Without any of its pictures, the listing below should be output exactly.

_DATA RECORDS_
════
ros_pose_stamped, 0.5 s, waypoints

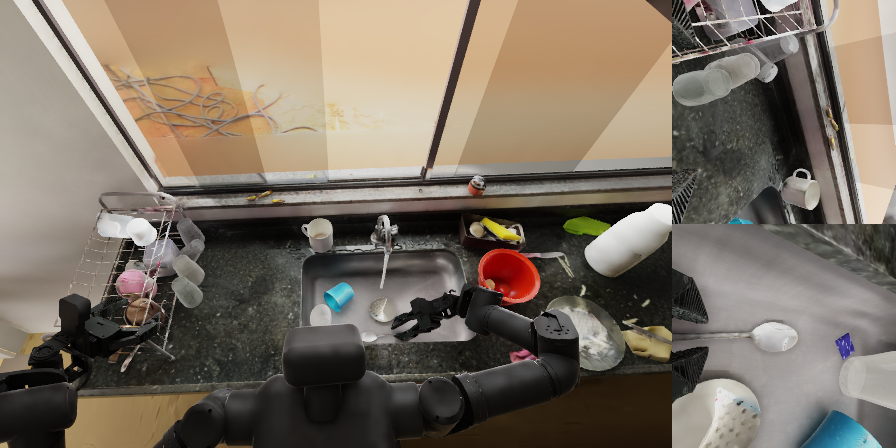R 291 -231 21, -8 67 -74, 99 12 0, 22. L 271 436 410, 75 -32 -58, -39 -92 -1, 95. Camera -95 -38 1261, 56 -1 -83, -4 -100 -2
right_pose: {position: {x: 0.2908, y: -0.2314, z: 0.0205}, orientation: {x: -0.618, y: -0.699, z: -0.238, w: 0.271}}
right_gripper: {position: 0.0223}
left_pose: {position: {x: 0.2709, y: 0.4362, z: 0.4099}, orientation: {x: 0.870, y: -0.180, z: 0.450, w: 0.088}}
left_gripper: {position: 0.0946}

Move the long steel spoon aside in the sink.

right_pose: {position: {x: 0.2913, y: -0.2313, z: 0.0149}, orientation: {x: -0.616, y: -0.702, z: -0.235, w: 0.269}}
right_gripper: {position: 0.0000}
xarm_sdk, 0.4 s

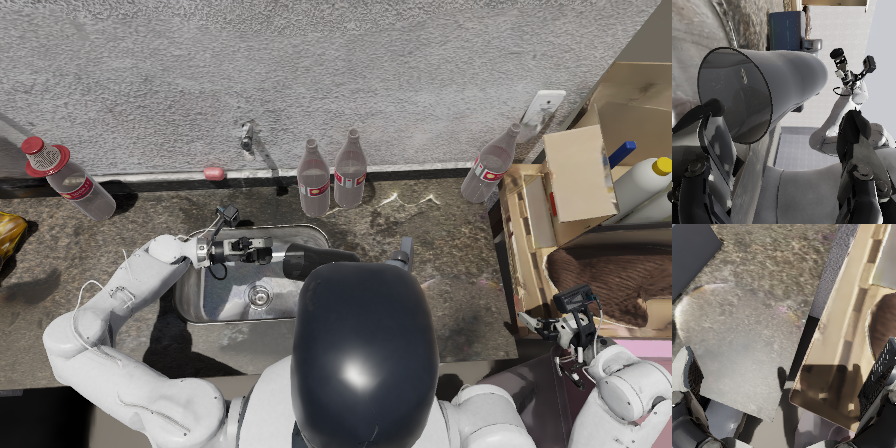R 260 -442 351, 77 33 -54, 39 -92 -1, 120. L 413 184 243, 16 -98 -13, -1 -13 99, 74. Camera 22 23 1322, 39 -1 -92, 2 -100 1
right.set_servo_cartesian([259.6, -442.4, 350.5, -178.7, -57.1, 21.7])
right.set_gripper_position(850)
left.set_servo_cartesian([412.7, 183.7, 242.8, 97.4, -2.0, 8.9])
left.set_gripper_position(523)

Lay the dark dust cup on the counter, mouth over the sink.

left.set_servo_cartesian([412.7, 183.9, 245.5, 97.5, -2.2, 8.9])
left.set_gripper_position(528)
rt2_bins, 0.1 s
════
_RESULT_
ros_pose_stamped, 0.5 s, waypoints

R 291 -231 21, -8 67 -74, 99 12 0, 22. L 271 436 410, 75 -32 -58, -39 -92 -1, 95. Camera -95 -38 1261, 56 -1 -83, -4 -100 -2
right_pose: {position: {x: 0.2908, y: -0.2314, z: 0.0205}, orientation: {x: -0.618, y: -0.699, z: -0.238, w: 0.271}}
right_gripper: {position: 0.0223}
left_pose: {position: {x: 0.2709, y: 0.4362, z: 0.4099}, orientation: {x: 0.870, y: -0.180, z: 0.450, w: 0.088}}
left_gripper: {position: 0.0946}

Move the long steel spoon aside in the sink.

right_pose: {position: {x: 0.2913, y: -0.2313, z: 0.0149}, orientation: {x: -0.616, y: -0.702, z: -0.235, w: 0.269}}
right_gripper: {position: 0.0000}
xarm_sdk, 0.4 s

R 260 -442 351, 77 33 -54, 39 -92 -1, 120. L 413 184 243, 16 -98 -13, -1 -13 99, 74. Camera 22 23 1322, 39 -1 -92, 2 -100 1
right.set_servo_cartesian([259.6, -442.4, 350.5, -178.7, -57.1, 21.7])
right.set_gripper_position(850)
left.set_servo_cartesian([412.7, 183.7, 242.8, 97.4, -2.0, 8.9])
left.set_gripper_position(523)

Lay the dark dust cup on the counter, mouth over the sink.

left.set_servo_cartesian([412.7, 183.9, 245.5, 97.5, -2.2, 8.9])
left.set_gripper_position(528)
rt2_bins, 0.1 s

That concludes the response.